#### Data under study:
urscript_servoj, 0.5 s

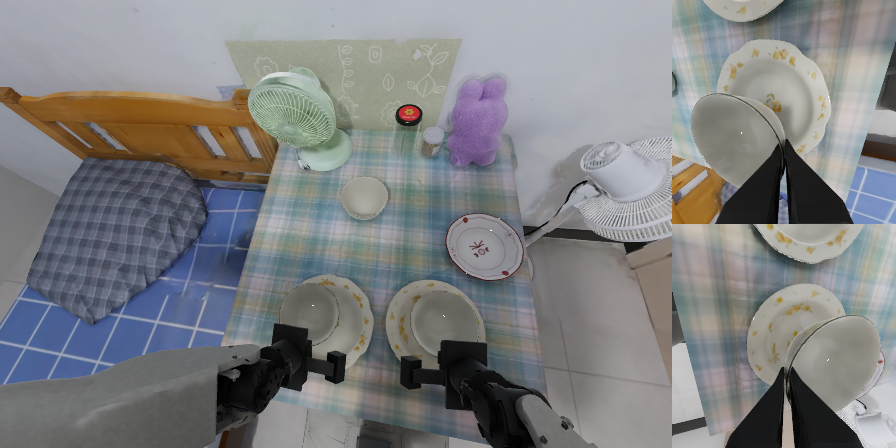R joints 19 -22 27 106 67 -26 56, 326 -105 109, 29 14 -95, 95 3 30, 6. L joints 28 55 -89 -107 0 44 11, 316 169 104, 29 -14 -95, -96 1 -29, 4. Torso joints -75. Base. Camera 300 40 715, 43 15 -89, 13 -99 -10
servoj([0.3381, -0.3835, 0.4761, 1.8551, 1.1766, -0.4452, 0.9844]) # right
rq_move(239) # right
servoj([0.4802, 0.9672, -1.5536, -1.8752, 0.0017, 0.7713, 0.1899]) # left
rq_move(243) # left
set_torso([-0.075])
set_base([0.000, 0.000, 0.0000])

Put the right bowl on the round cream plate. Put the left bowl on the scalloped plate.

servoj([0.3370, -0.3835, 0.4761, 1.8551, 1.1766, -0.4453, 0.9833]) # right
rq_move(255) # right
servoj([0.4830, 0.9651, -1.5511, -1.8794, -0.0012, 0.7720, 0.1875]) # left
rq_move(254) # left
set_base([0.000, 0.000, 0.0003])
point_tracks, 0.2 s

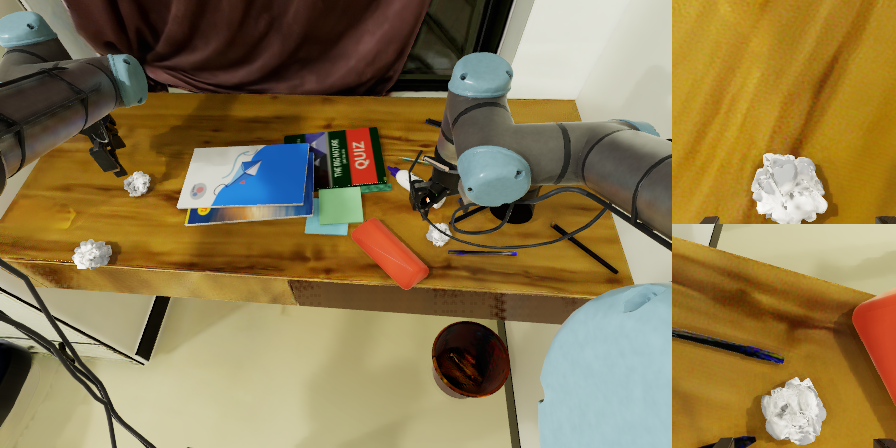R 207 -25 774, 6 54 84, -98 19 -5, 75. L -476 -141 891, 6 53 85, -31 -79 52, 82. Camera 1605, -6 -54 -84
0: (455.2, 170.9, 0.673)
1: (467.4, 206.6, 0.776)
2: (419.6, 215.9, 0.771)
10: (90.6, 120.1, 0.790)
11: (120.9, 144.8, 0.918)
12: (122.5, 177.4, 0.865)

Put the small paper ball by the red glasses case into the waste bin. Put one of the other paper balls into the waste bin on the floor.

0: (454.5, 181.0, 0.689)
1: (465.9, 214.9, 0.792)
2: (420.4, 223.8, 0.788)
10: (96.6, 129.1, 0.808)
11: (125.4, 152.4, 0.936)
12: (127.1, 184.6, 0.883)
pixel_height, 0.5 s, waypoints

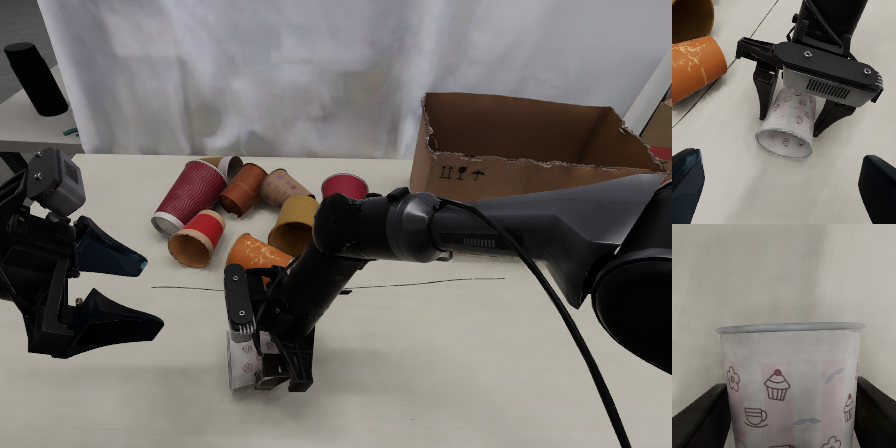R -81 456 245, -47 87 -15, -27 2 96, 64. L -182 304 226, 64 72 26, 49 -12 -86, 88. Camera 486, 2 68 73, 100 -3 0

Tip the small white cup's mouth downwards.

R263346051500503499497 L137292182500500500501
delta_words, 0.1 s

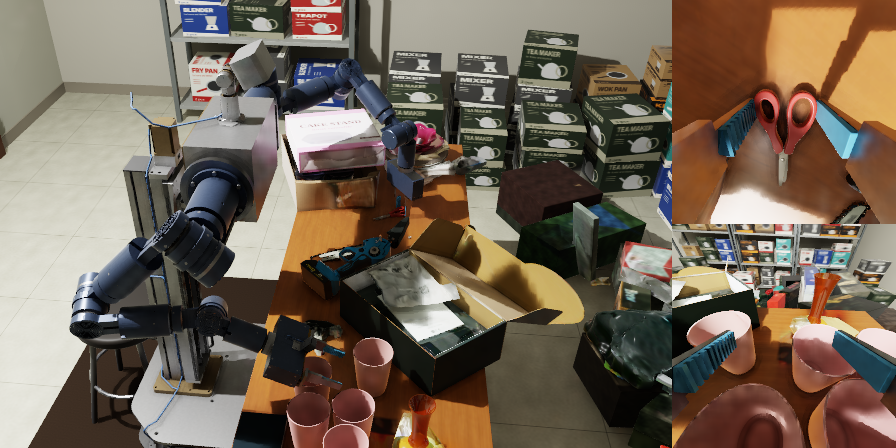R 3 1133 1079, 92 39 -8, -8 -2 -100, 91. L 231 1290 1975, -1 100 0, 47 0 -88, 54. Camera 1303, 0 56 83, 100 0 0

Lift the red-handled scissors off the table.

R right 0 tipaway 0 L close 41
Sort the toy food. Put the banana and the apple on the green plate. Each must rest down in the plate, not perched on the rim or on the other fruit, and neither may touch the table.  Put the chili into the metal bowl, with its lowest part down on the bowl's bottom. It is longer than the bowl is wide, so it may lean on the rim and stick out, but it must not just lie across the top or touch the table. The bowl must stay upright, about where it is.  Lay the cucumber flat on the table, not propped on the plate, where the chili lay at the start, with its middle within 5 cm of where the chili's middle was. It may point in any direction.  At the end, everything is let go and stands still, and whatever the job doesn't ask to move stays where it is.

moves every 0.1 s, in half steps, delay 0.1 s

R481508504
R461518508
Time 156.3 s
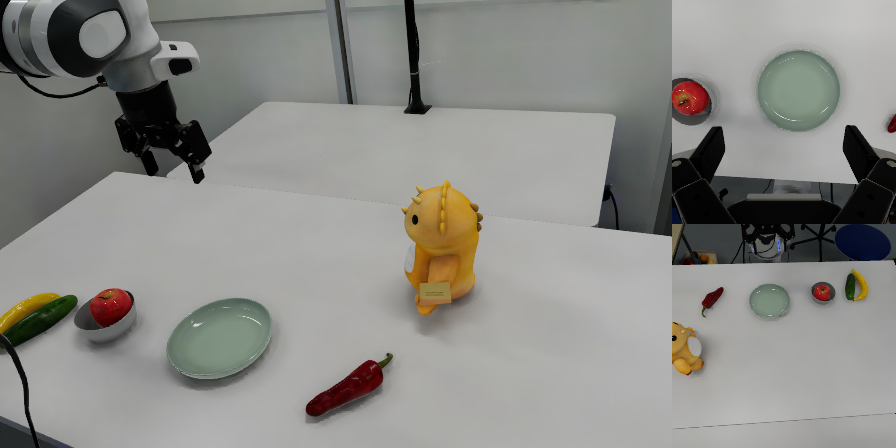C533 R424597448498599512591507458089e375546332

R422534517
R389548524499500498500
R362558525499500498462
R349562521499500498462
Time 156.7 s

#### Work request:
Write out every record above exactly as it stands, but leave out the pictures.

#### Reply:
urscript_servoj, 0.5 s

R joints 19 -22 27 106 67 -26 56, 326 -105 109, 29 14 -95, 95 3 30, 6. L joints 28 55 -89 -107 0 44 11, 316 169 104, 29 -14 -95, -96 1 -29, 4. Torso joints -75. Base. Camera 300 40 715, 43 15 -89, 13 -99 -10
servoj([0.3381, -0.3835, 0.4761, 1.8551, 1.1766, -0.4452, 0.9844]) # right
rq_move(239) # right
servoj([0.4802, 0.9672, -1.5536, -1.8752, 0.0017, 0.7713, 0.1899]) # left
rq_move(243) # left
set_torso([-0.075])
set_base([0.000, 0.000, 0.0000])

Put the right bowl on the round cream plate. Put the left bowl on the scalloped plate.

servoj([0.3370, -0.3835, 0.4761, 1.8551, 1.1766, -0.4453, 0.9833]) # right
rq_move(255) # right
servoj([0.4830, 0.9651, -1.5511, -1.8794, -0.0012, 0.7720, 0.1875]) # left
rq_move(254) # left
set_base([0.000, 0.000, 0.0003])
point_tracks, 0.2 s

R 207 -25 774, 6 54 84, -98 19 -5, 75. L -476 -141 891, 6 53 85, -31 -79 52, 82. Camera 1605, -6 -54 -84
0: (455.2, 170.9, 0.673)
1: (467.4, 206.6, 0.776)
2: (419.6, 215.9, 0.771)
10: (90.6, 120.1, 0.790)
11: (120.9, 144.8, 0.918)
12: (122.5, 177.4, 0.865)

Put the small paper ball by the red glasses case into the waste bin. Put one of the other paper balls into the waste bin on the floor.

0: (454.5, 181.0, 0.689)
1: (465.9, 214.9, 0.792)
2: (420.4, 223.8, 0.788)
10: (96.6, 129.1, 0.808)
11: (125.4, 152.4, 0.936)
12: (127.1, 184.6, 0.883)
pixel_height, 0.5 s, waypoints

R -81 456 245, -47 87 -15, -27 2 96, 64. L -182 304 226, 64 72 26, 49 -12 -86, 88. Camera 486, 2 68 73, 100 -3 0

Tip the small white cup's mouth downwards.

R263346051500503499497 L137292182500500500501
delta_words, 0.1 s

R 3 1133 1079, 92 39 -8, -8 -2 -100, 91. L 231 1290 1975, -1 100 0, 47 0 -88, 54. Camera 1303, 0 56 83, 100 0 0

Lift the red-handled scissors off the table.

R right 0 tipaway 0 L close 41
Sort the toy food. Put the banana and the apple on the green plate. Each must rest down in the plate, not perched on the rim or on the other fruit, and neither may touch the table.  Put the chili into the metal bowl, with its lowest part down on the bowl's bottom. It is longer than the bowl is wide, so it may lean on the rim and stick out, but it must not just lie across the top or touch the table. The bowl must stay upright, about where it is.  Lay the cucumber flat on the table, not propped on the plate, where the chili lay at the start, with its middle within 5 cm of where the chili's middle was. It may point in any direction.  At the end, everything is let go and stands still, and whatever the job doesn't ask to move stays where it is.

moves every 0.1 s, in half steps, delay 0.1 s

R481508504
R461518508
Time 156.3 s
C533 R424597448498599512591507458089e375546332

R422534517
R389548524499500498500
R362558525499500498462
R349562521499500498462
Time 156.7 s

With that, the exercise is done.